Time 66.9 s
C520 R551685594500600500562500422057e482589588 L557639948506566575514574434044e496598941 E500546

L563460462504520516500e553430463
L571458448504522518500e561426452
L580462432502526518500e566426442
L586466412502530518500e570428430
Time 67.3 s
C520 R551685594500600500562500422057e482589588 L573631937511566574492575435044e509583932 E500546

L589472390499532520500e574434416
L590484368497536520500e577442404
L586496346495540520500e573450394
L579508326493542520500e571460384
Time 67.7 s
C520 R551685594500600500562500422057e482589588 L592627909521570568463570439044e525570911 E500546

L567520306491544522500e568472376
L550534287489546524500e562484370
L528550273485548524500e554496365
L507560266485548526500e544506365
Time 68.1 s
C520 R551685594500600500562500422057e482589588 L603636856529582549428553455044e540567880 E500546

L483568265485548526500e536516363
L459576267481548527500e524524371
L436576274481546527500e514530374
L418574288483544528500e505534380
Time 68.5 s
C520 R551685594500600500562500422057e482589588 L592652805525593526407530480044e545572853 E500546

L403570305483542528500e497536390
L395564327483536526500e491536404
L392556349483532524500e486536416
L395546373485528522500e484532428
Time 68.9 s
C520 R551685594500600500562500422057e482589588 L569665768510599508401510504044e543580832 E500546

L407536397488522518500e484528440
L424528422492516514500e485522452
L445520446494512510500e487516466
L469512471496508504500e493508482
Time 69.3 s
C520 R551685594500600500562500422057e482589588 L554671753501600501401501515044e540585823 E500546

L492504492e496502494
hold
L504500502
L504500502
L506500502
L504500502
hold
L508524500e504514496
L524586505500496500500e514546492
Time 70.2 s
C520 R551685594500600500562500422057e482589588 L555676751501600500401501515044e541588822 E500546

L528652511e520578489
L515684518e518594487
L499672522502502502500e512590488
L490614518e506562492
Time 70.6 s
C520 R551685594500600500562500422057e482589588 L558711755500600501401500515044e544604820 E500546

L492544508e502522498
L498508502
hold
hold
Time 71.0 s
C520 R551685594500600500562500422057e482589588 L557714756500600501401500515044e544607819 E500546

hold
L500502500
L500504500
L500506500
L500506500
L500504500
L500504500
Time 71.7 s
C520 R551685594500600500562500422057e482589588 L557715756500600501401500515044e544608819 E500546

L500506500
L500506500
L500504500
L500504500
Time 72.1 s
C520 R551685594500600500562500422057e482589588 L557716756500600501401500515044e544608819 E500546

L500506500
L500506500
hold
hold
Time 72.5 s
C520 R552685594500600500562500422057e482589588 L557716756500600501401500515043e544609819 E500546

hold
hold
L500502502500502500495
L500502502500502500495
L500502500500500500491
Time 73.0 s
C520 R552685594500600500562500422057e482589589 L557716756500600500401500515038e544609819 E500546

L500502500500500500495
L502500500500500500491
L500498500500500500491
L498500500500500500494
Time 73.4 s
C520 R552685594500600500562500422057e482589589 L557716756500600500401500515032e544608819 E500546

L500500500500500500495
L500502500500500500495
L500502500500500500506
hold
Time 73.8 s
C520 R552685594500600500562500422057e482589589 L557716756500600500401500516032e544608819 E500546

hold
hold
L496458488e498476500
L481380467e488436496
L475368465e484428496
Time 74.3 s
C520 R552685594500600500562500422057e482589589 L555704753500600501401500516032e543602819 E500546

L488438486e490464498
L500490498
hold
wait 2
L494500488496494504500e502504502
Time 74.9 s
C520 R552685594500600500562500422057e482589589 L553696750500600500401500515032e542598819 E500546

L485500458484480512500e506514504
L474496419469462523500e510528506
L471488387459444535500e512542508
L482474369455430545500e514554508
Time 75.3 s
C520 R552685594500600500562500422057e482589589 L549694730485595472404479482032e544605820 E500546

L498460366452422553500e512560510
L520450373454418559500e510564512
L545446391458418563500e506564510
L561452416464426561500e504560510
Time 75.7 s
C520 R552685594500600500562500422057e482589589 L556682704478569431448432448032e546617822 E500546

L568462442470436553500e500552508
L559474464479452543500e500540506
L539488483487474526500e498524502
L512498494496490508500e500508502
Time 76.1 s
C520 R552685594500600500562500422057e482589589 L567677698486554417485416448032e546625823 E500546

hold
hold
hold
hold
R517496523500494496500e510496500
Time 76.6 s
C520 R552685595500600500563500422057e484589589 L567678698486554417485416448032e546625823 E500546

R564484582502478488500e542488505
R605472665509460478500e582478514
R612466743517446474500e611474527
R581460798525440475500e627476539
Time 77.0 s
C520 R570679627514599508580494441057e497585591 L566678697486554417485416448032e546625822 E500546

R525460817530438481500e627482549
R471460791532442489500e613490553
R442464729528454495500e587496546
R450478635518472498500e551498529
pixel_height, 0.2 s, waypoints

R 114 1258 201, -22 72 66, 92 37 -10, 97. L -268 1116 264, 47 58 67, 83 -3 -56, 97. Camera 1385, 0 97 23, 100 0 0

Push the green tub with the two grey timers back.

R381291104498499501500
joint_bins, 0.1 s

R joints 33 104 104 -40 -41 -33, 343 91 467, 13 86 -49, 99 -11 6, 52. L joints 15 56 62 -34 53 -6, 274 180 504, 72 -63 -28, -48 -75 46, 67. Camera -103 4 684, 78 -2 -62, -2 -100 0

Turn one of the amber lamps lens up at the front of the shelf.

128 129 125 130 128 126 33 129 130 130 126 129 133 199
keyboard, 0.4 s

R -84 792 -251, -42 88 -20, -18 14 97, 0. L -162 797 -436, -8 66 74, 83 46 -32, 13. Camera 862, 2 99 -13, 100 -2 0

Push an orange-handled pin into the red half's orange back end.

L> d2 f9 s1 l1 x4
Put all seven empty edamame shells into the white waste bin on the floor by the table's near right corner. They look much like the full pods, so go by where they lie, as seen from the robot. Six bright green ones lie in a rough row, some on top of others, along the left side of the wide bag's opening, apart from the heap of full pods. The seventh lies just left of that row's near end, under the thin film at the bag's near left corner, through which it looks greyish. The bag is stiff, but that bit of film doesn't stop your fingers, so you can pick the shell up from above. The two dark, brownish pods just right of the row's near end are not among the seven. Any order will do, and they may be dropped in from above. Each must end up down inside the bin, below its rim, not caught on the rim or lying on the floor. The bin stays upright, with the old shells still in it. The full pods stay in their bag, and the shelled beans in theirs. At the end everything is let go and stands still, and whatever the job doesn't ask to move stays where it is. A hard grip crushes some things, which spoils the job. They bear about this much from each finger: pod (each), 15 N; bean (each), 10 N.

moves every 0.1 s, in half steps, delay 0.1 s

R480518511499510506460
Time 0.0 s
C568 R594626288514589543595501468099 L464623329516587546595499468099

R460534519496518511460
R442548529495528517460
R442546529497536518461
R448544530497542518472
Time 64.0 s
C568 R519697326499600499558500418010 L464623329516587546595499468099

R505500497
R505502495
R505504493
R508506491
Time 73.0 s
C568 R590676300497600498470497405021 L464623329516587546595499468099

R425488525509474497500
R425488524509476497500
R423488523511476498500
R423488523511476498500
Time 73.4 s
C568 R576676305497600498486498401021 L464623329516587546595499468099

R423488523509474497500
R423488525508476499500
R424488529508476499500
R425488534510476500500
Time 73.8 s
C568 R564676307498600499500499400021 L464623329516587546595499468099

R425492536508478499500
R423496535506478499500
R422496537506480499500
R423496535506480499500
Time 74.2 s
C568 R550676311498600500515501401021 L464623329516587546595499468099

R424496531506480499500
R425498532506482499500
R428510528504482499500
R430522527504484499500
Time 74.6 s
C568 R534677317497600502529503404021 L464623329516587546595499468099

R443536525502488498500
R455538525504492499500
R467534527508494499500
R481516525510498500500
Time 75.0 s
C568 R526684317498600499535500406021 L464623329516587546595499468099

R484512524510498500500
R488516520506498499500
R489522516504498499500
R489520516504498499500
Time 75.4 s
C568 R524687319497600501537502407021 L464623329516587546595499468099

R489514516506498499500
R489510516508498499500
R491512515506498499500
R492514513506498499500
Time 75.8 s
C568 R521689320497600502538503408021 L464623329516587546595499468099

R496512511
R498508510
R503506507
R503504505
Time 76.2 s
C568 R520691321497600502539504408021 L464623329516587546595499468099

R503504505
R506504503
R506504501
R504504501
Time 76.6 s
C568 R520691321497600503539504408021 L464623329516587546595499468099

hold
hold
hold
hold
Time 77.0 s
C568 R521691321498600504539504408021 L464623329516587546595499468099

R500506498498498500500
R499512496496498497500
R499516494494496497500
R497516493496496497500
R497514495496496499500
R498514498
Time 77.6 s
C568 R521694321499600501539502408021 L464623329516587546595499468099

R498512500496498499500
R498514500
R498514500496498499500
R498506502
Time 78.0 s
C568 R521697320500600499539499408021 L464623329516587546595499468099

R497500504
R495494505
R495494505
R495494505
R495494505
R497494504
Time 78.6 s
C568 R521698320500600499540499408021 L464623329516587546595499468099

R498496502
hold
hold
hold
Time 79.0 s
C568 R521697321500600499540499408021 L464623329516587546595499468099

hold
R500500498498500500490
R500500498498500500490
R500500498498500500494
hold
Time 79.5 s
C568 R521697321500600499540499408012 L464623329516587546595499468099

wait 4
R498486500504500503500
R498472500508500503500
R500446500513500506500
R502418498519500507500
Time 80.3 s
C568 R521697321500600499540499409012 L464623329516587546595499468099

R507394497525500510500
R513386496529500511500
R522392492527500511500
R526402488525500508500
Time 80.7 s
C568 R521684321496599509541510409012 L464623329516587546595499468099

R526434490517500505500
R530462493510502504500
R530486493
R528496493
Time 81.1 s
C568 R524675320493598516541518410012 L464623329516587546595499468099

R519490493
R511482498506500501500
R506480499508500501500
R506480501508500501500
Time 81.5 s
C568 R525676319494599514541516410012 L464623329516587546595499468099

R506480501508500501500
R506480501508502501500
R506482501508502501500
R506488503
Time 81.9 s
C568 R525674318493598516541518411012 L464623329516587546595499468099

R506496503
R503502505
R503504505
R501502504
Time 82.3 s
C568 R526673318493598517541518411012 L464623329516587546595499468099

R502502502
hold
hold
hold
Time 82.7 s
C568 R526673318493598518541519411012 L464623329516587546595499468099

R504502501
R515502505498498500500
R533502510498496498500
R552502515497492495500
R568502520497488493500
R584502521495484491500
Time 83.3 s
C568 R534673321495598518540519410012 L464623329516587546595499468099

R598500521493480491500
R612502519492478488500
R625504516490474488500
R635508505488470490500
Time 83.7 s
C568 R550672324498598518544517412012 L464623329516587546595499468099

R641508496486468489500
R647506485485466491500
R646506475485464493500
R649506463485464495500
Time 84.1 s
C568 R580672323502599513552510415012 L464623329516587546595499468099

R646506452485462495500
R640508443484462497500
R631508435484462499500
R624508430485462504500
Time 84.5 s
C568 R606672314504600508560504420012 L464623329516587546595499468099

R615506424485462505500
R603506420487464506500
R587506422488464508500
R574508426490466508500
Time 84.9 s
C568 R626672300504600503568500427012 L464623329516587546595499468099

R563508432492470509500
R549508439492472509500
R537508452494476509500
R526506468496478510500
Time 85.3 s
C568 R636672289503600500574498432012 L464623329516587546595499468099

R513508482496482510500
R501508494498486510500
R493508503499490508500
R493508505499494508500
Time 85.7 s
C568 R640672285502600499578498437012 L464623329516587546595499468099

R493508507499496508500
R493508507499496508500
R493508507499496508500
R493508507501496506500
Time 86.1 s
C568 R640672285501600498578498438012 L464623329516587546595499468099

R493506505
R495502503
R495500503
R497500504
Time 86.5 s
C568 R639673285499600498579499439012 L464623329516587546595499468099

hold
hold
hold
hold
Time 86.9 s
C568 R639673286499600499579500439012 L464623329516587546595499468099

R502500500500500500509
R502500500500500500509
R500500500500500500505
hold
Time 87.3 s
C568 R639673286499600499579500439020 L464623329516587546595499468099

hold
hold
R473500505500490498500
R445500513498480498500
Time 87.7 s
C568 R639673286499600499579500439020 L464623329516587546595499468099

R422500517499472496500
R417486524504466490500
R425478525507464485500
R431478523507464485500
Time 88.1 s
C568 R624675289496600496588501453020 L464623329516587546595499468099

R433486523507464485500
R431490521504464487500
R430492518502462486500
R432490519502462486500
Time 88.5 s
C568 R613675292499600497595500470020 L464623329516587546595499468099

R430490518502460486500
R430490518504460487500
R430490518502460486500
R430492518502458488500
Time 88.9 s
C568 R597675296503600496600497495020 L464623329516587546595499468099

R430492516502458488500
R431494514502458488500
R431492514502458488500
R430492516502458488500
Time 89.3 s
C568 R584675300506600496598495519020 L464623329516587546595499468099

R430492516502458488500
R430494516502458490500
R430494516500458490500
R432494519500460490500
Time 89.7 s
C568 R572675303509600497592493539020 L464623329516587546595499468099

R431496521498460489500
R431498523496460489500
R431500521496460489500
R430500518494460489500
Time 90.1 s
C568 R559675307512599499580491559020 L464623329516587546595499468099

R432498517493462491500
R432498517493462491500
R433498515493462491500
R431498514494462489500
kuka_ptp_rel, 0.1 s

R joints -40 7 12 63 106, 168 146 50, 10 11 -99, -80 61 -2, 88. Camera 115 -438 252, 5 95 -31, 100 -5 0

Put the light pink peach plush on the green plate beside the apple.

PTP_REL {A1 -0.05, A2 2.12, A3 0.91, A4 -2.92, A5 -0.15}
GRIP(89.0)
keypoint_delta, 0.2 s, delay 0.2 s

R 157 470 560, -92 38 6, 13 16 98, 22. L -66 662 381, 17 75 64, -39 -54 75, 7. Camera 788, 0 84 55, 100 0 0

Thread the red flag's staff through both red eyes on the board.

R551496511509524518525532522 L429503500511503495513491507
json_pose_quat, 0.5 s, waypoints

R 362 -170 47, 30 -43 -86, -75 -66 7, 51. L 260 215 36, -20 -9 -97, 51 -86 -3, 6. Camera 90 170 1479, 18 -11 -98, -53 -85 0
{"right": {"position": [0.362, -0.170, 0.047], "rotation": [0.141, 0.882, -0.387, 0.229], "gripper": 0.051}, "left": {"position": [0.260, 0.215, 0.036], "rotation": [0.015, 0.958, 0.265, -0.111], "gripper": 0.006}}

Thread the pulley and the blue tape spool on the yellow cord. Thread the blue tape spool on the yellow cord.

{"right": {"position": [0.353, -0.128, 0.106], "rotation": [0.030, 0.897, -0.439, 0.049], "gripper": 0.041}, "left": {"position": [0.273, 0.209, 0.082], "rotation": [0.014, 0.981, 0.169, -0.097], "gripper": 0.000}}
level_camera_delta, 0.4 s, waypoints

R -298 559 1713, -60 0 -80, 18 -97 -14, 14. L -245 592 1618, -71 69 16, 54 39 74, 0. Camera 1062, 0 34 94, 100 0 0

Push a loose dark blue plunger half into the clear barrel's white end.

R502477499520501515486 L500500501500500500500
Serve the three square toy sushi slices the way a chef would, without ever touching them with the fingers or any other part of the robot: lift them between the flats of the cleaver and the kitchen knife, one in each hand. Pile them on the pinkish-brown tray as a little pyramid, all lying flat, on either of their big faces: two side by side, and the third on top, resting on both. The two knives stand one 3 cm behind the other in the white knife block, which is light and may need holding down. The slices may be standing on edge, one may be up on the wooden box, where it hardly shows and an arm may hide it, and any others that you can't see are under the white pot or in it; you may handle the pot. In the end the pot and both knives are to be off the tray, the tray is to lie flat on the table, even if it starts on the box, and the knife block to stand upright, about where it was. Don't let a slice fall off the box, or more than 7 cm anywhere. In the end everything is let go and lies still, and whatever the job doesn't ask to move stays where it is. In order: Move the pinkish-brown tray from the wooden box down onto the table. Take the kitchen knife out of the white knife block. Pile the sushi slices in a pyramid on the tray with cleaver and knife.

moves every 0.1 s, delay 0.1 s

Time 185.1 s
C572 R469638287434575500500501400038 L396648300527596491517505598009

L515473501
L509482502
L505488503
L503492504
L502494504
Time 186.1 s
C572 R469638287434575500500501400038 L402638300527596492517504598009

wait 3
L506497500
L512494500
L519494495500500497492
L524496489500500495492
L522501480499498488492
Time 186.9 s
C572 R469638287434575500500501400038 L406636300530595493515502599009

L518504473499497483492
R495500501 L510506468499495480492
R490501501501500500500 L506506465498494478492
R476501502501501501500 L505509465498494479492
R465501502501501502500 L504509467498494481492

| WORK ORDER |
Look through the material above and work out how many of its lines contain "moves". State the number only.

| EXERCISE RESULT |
2